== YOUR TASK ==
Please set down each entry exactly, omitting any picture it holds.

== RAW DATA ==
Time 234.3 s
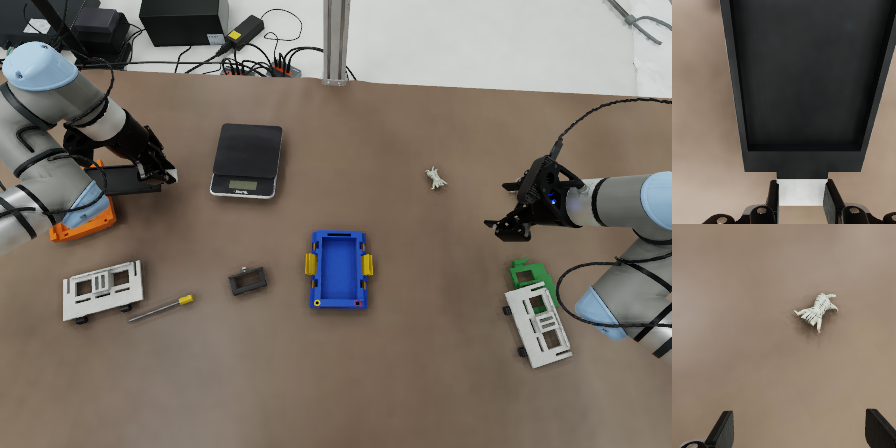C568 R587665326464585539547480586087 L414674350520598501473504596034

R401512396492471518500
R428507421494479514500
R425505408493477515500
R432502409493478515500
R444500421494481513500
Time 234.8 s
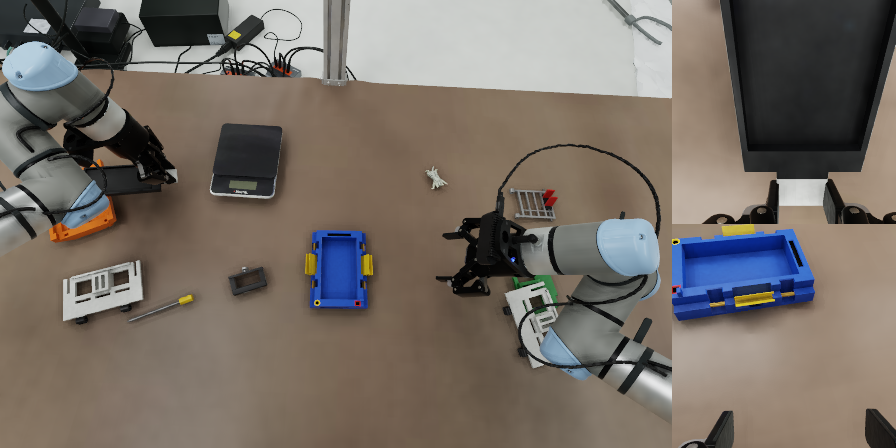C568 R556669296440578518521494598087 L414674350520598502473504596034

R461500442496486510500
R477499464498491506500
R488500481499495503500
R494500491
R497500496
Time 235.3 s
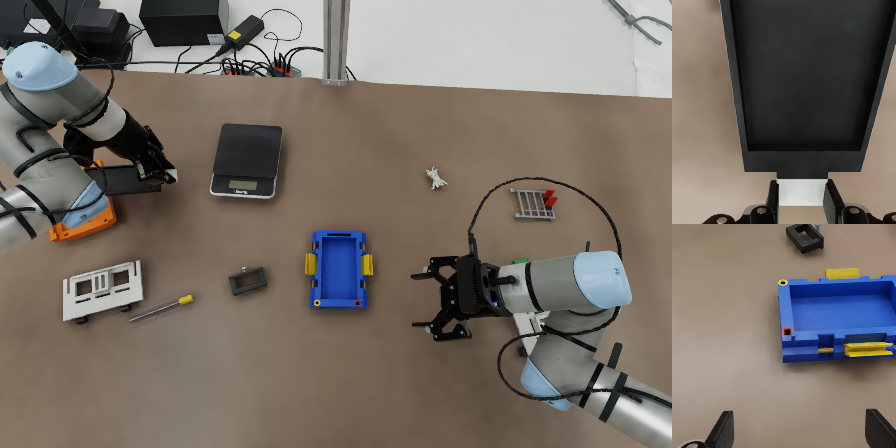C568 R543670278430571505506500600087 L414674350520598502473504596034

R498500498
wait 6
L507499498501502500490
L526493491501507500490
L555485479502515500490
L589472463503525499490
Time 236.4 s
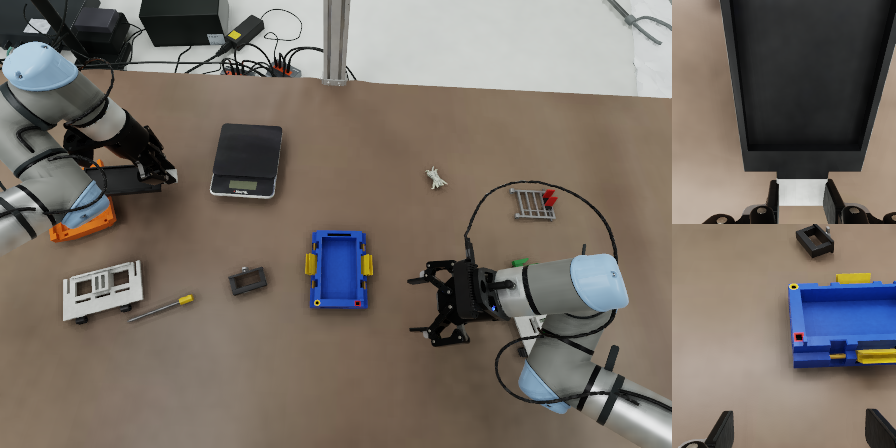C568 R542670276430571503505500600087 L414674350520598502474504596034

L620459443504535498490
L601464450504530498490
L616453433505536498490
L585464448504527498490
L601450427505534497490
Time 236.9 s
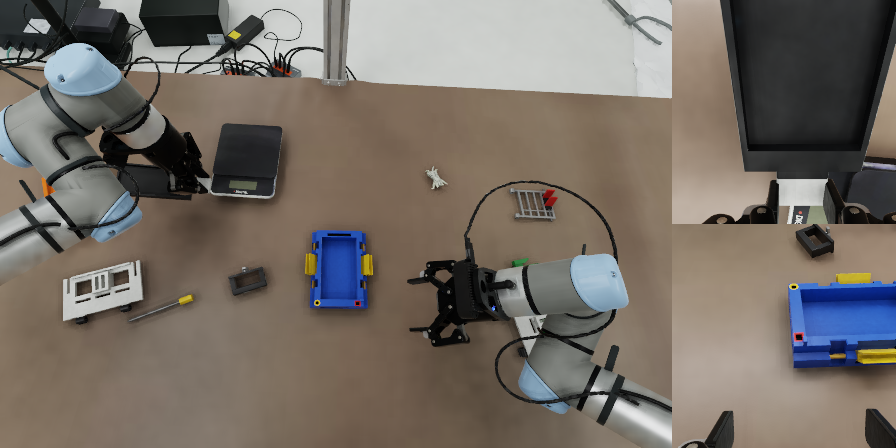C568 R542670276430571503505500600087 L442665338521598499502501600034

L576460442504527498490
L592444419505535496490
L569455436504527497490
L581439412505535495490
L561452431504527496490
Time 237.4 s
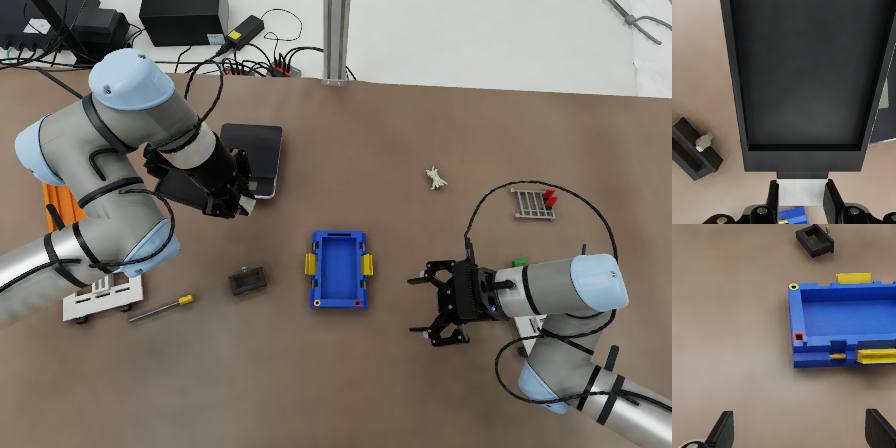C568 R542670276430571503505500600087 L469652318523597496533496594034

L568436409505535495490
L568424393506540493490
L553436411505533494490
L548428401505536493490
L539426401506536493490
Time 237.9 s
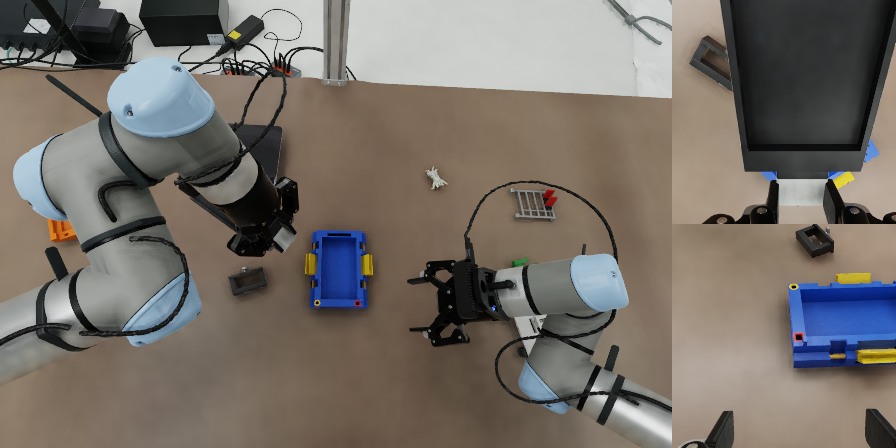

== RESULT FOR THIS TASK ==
Time 234.3 s
C568 R587665326464585539547480586087 L414674350520598501473504596034

R401512396492471518500
R428507421494479514500
R425505408493477515500
R432502409493478515500
R444500421494481513500
Time 234.8 s
C568 R556669296440578518521494598087 L414674350520598502473504596034

R461500442496486510500
R477499464498491506500
R488500481499495503500
R494500491
R497500496
Time 235.3 s
C568 R543670278430571505506500600087 L414674350520598502473504596034

R498500498
wait 6
L507499498501502500490
L526493491501507500490
L555485479502515500490
L589472463503525499490
Time 236.4 s
C568 R542670276430571503505500600087 L414674350520598502474504596034

L620459443504535498490
L601464450504530498490
L616453433505536498490
L585464448504527498490
L601450427505534497490
Time 236.9 s
C568 R542670276430571503505500600087 L442665338521598499502501600034

L576460442504527498490
L592444419505535496490
L569455436504527497490
L581439412505535495490
L561452431504527496490
Time 237.4 s
C568 R542670276430571503505500600087 L469652318523597496533496594034

L568436409505535495490
L568424393506540493490
L553436411505533494490
L548428401505536493490
L539426401506536493490
Time 237.9 s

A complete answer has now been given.